A carreira literária de um adolescente

Comecei a vida literária aos 13 anos, com uma carta de amor. Penso que, na década de 50 do século passado era o habitual, quando despertavam as hormonas aos rapazes, sem saberem o que isso fosse, e duvidosa era a antecipação feminina, na cidade da Guarda.

Já me apaixonara de forma intensa e várias vezes, sonhando o que queria, sem coragem para o dizer, em diversas paixões que surgiam violentas e se desvaneciam logo, antes de verbalizar ou escrever o que sentia, sem dar qualquer sinal a quem desejava.

As primeiras cartas de amor, autenticadas, foram escritas depois da adolescência com a timidez que hoje me faria corar, pela ingenuidade e floreados românticos, quando era já forte o desejo e só a vergonha o excedia.
Foi aos 13 anos que escrevi a primeira carta de amor e disse o que sentia... o Quinzinho, colega da mesma idade, que me induziu com uma moeda de cinco escudos, adiantada, e a que acrescentei a exigência de outra, dependente do sucesso.

Era mais fácil escrever a carta de outrem do que a própria e, ao escrever, dada a escassa beleza da destinatária, intuí a forte probabilidade de duplicar os honorários, o que cedo aconteceu. O Quinzinho era de boas contas e acertou-as, mas exonerou-me da função. Não tive acesso à resposta que duplicou a avença, e o namorico lá começou com olhares eloquentes entre os dois, à distância que o medo e o pudor recomendavam numa cidade de província, pia e de bons costumes.

Um ano depois escrevi nova carta. Era dirigida a Arlindo Vicente, candidato a PR, cuja leitura do panfleto de apresentação aos portugueses me tinha empolgado. Ofereci-lhe o meu apoio, antes da sua desistência a favor de Humberto Delgado. Essa carta subversiva não consta do meu processo da Pide, no espólio da Torre do Tombo, e nem o advogado, que um dia me seria apresentado pelo juiz da comarca da Lourinhã, nem a Pide se interessarm pela inútil oferta.

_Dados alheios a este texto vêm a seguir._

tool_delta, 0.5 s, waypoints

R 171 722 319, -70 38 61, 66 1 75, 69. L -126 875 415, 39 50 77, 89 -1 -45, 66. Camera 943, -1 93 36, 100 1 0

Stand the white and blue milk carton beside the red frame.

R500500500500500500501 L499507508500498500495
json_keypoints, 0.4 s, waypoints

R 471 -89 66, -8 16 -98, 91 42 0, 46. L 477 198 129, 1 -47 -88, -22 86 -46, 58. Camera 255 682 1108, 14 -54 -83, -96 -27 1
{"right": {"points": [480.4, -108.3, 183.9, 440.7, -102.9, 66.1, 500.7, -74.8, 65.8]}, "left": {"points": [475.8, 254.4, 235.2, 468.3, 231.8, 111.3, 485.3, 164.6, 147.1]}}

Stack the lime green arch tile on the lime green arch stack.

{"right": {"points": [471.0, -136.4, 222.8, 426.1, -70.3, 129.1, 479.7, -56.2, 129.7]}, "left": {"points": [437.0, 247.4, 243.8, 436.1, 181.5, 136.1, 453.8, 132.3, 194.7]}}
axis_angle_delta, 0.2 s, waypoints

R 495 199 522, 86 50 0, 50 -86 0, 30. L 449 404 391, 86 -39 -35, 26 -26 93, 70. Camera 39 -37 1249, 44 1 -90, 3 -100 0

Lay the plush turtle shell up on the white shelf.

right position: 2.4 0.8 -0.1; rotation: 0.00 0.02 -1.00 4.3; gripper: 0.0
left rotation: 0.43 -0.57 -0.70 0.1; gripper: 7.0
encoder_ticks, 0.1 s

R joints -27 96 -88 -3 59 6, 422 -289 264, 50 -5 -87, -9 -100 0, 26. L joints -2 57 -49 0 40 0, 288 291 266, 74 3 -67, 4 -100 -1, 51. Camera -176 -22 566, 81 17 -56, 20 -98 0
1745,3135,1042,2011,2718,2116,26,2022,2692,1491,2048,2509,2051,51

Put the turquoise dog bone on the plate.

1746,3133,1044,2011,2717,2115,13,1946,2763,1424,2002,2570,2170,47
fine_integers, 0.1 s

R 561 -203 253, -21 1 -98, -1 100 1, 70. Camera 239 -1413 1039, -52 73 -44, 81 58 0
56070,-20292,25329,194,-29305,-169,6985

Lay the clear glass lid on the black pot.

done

Nesse mesmo ano ainda escrevi uma carta a pedir namoro à Marina, em nome do 4.º C, e seguiam-se numerosas assinaturas da turma que lhe declarava, com dezenas de nomes, a homenagem devida à beleza da colega transferida de outro liceu e que nos fascinava com os olhos grandes e enormes pestanas. Era uma declaração coletiva de amor.
Ficou impune a imprudência do escriba porque a Marina não publicitou a carta, nem lhe respondeu, evitando ao reitor a intervenção disciplinar por motivos que certamente a sua vocação repressiva descobriria.

Comecei então a escrever um romance, “O crime do padre Inácio”, onde era evidente a inspiração no título do romance de Eça, que ainda não lera. Tenho a ideia de ter escrito mais de uma centena de páginas com um anticlericalismo ingénuo e a ‘obra’ acabou nas mãos do Fernandes, que nunca mo devolveu. Não perdeu grande coisa a literatura nem o autor, e o manuscrito, confiado ao colega de turma, estava condenado a perder-se.

No 5.º ano do liceu a vida literária do adolescente seria suspensa da pior maneira. O Dr. Ferreirinha era professor da turma pela primeira vez e mandou fazer uma redação com tema livre. Não sei o que escrevi nem sobre quê. Apenas recordo a entrega das redações, enquanto anunciou sucessivamente suficientes, medíocres, maus, um ou outro bom, até me entregar a minha sem classificação e com um comentário escrito, “o aluno não tem maturidade para escrever desta maneira”, enquanto me acusava, de viva voz, de a levar escrita, de casa.

Vermelho de raiva e da humilhação, rasguei em pedacinhos a manuscrito, enquanto ouvi a ordem de expulsão da sala e, sem me deter, o anúncio de uma falta de castigo.

Terminou assim, de forma pouco gloriosa, uma carreira que mal começara.